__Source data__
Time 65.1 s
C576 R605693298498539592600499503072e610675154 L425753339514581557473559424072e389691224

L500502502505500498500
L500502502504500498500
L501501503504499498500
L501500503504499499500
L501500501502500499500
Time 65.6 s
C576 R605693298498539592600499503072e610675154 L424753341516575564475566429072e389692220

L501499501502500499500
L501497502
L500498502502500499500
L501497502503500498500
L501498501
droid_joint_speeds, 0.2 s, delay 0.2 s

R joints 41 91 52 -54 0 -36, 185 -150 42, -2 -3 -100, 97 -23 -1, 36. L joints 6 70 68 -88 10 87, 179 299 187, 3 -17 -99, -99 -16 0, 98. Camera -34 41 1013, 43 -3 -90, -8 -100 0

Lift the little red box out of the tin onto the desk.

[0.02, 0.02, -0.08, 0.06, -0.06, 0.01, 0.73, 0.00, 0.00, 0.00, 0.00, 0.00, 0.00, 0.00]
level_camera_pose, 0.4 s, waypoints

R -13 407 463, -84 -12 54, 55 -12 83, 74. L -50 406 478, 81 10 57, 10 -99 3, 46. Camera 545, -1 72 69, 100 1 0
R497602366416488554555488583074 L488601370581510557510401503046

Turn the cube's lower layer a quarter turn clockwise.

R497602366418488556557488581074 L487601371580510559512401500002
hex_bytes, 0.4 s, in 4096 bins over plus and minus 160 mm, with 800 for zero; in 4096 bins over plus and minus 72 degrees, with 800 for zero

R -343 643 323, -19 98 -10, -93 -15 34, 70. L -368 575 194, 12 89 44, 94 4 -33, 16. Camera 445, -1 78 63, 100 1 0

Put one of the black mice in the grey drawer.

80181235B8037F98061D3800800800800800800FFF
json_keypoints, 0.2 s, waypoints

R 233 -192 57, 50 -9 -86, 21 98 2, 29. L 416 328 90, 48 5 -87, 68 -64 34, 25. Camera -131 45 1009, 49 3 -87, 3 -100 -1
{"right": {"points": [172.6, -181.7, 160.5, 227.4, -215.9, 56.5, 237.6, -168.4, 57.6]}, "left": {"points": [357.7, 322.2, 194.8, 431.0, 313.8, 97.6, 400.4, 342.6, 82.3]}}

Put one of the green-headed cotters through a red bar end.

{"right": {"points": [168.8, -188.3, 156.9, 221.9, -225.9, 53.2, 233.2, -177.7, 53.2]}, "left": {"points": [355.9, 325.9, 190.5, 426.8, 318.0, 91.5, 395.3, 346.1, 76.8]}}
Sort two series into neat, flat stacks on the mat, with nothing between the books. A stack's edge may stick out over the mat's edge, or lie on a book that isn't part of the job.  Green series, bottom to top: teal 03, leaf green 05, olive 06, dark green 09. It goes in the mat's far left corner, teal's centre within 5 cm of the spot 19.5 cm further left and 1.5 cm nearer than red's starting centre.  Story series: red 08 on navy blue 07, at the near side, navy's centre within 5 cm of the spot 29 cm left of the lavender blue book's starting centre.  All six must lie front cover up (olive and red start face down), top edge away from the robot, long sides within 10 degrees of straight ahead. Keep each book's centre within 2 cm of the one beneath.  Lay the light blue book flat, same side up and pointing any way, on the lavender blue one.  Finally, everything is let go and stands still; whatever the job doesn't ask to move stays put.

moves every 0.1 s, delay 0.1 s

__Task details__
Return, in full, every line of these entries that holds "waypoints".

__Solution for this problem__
level_camera_pose, 0.4 s, waypoints
json_keypoints, 0.2 s, waypoints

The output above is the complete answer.